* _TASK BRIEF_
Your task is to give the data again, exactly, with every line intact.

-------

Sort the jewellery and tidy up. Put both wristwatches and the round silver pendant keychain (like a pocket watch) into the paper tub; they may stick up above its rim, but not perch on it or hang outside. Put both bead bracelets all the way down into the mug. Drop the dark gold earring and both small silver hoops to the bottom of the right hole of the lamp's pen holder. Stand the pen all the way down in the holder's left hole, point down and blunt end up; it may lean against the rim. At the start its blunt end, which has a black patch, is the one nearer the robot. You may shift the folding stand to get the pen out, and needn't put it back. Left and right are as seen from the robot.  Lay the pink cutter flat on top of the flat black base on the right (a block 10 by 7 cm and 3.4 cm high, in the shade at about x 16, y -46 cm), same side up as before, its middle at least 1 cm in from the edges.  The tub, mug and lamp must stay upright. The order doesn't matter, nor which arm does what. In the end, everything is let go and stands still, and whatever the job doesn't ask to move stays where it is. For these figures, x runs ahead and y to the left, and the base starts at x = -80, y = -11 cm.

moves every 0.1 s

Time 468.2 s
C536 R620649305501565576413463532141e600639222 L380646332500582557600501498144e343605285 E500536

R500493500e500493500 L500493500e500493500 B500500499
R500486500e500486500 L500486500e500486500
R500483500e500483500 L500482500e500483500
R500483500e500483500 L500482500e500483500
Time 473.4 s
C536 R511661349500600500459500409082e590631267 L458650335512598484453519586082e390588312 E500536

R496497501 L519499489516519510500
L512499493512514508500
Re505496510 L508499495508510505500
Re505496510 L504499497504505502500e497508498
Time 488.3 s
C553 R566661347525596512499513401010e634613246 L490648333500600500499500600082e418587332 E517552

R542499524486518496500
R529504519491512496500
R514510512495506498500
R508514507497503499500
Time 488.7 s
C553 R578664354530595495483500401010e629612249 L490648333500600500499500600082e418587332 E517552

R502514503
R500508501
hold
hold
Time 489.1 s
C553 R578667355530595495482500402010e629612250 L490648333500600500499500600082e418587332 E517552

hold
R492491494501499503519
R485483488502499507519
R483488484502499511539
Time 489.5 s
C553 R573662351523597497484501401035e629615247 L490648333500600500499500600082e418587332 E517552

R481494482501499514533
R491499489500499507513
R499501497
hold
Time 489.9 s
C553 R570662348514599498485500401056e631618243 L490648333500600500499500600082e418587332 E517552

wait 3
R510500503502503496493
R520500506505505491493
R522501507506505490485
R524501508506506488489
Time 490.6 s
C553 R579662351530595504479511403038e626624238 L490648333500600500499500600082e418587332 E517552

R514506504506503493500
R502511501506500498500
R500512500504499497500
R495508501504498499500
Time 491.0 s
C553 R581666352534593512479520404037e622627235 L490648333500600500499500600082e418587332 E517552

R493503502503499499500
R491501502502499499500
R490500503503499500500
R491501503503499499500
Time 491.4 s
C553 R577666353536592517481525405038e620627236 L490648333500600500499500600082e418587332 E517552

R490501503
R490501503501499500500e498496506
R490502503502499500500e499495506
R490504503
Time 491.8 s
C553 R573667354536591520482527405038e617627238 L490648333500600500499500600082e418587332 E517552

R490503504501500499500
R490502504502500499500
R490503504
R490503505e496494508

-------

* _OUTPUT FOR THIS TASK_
Sort the jewellery and tidy up. Put both wristwatches and the round silver pendant keychain (like a pocket watch) into the paper tub; they may stick up above its rim, but not perch on it or hang outside. Put both bead bracelets all the way down into the mug. Drop the dark gold earring and both small silver hoops to the bottom of the right hole of the lamp's pen holder. Stand the pen all the way down in the holder's left hole, point down and blunt end up; it may lean against the rim. At the start its blunt end, which has a black patch, is the one nearer the robot. You may shift the folding stand to get the pen out, and needn't put it back. Left and right are as seen from the robot.  Lay the pink cutter flat on top of the flat black base on the right (a block 10 by 7 cm and 3.4 cm high, in the shade at about x 16, y -46 cm), same side up as before, its middle at least 1 cm in from the edges.  The tub, mug and lamp must stay upright. The order doesn't matter, nor which arm does what. In the end, everything is let go and stands still, and whatever the job doesn't ask to move stays where it is. For these figures, x runs ahead and y to the left, and the base starts at x = -80, y = -11 cm.

moves every 0.1 s

Time 468.2 s
C536 R620649305501565576413463532141e600639222 L380646332500582557600501498144e343605285 E500536

R500493500e500493500 L500493500e500493500 B500500499
R500486500e500486500 L500486500e500486500
R500483500e500483500 L500482500e500483500
R500483500e500483500 L500482500e500483500
Time 473.4 s
C536 R511661349500600500459500409082e590631267 L458650335512598484453519586082e390588312 E500536

R496497501 L519499489516519510500
L512499493512514508500
Re505496510 L508499495508510505500
Re505496510 L504499497504505502500e497508498
Time 488.3 s
C553 R566661347525596512499513401010e634613246 L490648333500600500499500600082e418587332 E517552

R542499524486518496500
R529504519491512496500
R514510512495506498500
R508514507497503499500
Time 488.7 s
C553 R578664354530595495483500401010e629612249 L490648333500600500499500600082e418587332 E517552

R502514503
R500508501
hold
hold
Time 489.1 s
C553 R578667355530595495482500402010e629612250 L490648333500600500499500600082e418587332 E517552

hold
R492491494501499503519
R485483488502499507519
R483488484502499511539
Time 489.5 s
C553 R573662351523597497484501401035e629615247 L490648333500600500499500600082e418587332 E517552

R481494482501499514533
R491499489500499507513
R499501497
hold
Time 489.9 s
C553 R570662348514599498485500401056e631618243 L490648333500600500499500600082e418587332 E517552

wait 3
R510500503502503496493
R520500506505505491493
R522501507506505490485
R524501508506506488489
Time 490.6 s
C553 R579662351530595504479511403038e626624238 L490648333500600500499500600082e418587332 E517552

R514506504506503493500
R502511501506500498500
R500512500504499497500
R495508501504498499500
Time 491.0 s
C553 R581666352534593512479520404037e622627235 L490648333500600500499500600082e418587332 E517552

R493503502503499499500
R491501502502499499500
R490500503503499500500
R491501503503499499500
Time 491.4 s
C553 R577666353536592517481525405038e620627236 L490648333500600500499500600082e418587332 E517552

R490501503
R490501503501499500500e498496506
R490502503502499500500e499495506
R490504503
Time 491.8 s
C553 R573667354536591520482527405038e617627238 L490648333500600500499500600082e418587332 E517552

R490503504501500499500
R490502504502500499500
R490503504
R490503505e496494508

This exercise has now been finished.